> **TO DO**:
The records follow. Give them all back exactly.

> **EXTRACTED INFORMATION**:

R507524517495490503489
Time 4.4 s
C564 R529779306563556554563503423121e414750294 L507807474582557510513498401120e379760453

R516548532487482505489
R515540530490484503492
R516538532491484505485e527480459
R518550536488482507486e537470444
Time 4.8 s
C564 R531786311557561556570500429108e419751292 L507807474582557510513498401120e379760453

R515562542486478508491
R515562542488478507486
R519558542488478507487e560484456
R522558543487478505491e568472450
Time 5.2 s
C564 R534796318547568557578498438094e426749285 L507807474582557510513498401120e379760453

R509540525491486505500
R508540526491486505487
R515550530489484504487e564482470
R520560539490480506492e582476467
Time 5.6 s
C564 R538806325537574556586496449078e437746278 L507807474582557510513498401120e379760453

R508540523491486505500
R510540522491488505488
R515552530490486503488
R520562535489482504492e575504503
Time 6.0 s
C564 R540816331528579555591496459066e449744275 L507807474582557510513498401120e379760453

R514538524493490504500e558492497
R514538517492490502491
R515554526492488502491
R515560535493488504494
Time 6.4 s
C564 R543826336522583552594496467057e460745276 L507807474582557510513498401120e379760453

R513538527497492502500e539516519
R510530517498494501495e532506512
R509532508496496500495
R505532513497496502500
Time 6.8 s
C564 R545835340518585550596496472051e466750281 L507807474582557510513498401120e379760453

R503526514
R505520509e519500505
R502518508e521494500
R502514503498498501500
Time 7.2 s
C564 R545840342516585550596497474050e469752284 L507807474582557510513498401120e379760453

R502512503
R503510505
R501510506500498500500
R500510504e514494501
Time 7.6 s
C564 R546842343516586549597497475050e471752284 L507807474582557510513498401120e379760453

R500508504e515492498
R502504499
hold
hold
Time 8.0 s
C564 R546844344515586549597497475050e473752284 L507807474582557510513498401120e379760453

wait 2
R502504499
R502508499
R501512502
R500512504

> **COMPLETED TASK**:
R507524517495490503489
Time 4.4 s
C564 R529779306563556554563503423121e414750294 L507807474582557510513498401120e379760453

R516548532487482505489
R515540530490484503492
R516538532491484505485e527480459
R518550536488482507486e537470444
Time 4.8 s
C564 R531786311557561556570500429108e419751292 L507807474582557510513498401120e379760453

R515562542486478508491
R515562542488478507486
R519558542488478507487e560484456
R522558543487478505491e568472450
Time 5.2 s
C564 R534796318547568557578498438094e426749285 L507807474582557510513498401120e379760453

R509540525491486505500
R508540526491486505487
R515550530489484504487e564482470
R520560539490480506492e582476467
Time 5.6 s
C564 R538806325537574556586496449078e437746278 L507807474582557510513498401120e379760453

R508540523491486505500
R510540522491488505488
R515552530490486503488
R520562535489482504492e575504503
Time 6.0 s
C564 R540816331528579555591496459066e449744275 L507807474582557510513498401120e379760453

R514538524493490504500e558492497
R514538517492490502491
R515554526492488502491
R515560535493488504494
Time 6.4 s
C564 R543826336522583552594496467057e460745276 L507807474582557510513498401120e379760453

R513538527497492502500e539516519
R510530517498494501495e532506512
R509532508496496500495
R505532513497496502500
Time 6.8 s
C564 R545835340518585550596496472051e466750281 L507807474582557510513498401120e379760453

R503526514
R505520509e519500505
R502518508e521494500
R502514503498498501500
Time 7.2 s
C564 R545840342516585550596497474050e469752284 L507807474582557510513498401120e379760453

R502512503
R503510505
R501510506500498500500
R500510504e514494501
Time 7.6 s
C564 R546842343516586549597497475050e471752284 L507807474582557510513498401120e379760453

R500508504e515492498
R502504499
hold
hold
Time 8.0 s
C564 R546844344515586549597497475050e473752284 L507807474582557510513498401120e379760453

wait 2
R502504499
R502508499
R501512502
R500512504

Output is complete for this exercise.